Testing a Large Number of Composite Null Hypotheses Using Conditionally Symmetric Multidimensional Gaussian Mixtures in Genome-Wide Studies

Causal mediation analysis, pleiotropy analysis, and replication analysis are three highly popular genetic study designs. Although these analyses address different scientific questions, the underlying inference problems all involve large-scale testing of composite null hypotheses. The goal is to determine whether all null hypotheses - as opposed to at least one - in a set of individual tests should simultaneously be rejected. Various recent methodology has been proposed for the aforementioned situations, and an appealing empirical Bayes strategy is to apply the popular two-group model, calculating local false discovery rates (lfdr) for each set of hypotheses. However, such a strategy is difficult due to the need for multivariate density estimation. Furthermore, the multiple testing rules for the empirical Bayes lfdr approach and conventional frequentist z-statistics can disagree, which is troubling for a field that ubiquitously utilizes summary statistics.

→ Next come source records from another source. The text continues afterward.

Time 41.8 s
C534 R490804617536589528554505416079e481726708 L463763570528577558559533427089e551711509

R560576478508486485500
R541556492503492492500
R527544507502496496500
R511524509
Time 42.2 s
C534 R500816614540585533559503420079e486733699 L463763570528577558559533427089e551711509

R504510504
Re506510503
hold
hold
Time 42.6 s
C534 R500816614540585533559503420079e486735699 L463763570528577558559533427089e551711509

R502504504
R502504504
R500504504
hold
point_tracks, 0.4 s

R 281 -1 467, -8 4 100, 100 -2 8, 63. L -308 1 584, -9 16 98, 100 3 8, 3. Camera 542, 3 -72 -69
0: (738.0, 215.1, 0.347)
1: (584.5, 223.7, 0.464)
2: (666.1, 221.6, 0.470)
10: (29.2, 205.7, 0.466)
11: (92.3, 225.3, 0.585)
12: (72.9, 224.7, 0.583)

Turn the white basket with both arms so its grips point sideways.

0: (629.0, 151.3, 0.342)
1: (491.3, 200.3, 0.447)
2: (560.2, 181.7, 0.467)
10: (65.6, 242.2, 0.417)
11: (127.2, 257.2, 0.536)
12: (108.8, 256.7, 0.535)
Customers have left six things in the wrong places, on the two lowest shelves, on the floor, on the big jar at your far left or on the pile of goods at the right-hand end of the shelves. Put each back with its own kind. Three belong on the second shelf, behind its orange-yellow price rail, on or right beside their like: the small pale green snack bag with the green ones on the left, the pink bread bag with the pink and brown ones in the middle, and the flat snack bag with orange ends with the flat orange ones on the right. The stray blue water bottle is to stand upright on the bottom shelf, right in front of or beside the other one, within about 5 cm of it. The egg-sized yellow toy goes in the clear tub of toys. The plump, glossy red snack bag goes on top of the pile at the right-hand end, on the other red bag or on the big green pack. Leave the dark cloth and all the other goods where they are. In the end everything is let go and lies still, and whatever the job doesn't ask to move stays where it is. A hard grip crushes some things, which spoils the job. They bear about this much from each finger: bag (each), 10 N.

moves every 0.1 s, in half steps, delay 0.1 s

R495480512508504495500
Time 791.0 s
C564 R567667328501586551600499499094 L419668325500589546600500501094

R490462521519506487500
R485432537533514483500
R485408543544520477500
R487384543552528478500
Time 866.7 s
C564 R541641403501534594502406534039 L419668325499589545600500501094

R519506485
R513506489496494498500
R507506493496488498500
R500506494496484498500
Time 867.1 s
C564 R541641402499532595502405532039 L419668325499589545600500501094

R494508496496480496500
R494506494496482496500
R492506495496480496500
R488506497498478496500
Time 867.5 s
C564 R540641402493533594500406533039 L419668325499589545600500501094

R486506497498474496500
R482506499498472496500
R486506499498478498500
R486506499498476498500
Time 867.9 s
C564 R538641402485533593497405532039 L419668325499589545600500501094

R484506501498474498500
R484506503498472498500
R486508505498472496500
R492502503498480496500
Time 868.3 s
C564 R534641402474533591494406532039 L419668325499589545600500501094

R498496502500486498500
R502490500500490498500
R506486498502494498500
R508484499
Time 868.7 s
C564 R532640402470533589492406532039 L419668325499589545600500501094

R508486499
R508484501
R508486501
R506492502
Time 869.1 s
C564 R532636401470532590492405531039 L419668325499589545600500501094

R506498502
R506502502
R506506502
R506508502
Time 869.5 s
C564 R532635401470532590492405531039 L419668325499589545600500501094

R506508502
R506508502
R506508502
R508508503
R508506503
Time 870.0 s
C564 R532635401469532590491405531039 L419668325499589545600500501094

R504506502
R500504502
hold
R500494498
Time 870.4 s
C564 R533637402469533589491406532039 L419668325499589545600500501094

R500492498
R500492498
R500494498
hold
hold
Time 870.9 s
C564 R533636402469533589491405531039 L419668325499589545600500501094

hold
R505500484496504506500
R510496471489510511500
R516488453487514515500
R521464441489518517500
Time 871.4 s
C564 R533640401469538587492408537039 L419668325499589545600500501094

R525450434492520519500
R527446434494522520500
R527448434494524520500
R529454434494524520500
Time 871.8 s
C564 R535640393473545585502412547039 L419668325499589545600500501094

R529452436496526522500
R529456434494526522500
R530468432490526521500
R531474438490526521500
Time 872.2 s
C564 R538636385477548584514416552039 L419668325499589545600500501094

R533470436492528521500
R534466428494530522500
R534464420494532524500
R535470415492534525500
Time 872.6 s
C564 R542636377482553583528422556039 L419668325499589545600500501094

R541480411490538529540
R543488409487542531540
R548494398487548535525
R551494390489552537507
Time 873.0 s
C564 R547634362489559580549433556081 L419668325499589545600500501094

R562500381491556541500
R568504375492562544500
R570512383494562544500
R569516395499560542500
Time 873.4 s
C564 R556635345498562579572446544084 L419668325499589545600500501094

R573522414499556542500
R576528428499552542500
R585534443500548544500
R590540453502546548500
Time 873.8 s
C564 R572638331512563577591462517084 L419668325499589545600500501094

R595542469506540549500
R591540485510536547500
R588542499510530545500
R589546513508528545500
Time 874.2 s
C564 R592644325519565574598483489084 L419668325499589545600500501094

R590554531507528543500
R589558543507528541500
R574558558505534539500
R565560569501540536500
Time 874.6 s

This work proposes a framework to unify two-group testing in genetic association composite null settings, the conditionally symmetric multidimensional Gaussian mixture model (csmGmm). The csmGmm is shown to demonstrate more robust operating characteristics than recently-proposed alternatives. Crucially, the csmGmm also offers strong interpretability guarantees by harmonizing lfdr and z-statistic testing rules. We extend the base csmGmm to cover each of the mediation, pleiotropy, and replication settings, and we prove that the lfdr z-statistic agreement holds in each situation. We apply the model to a collection of translational lung cancer genetic association studies that motivated this work.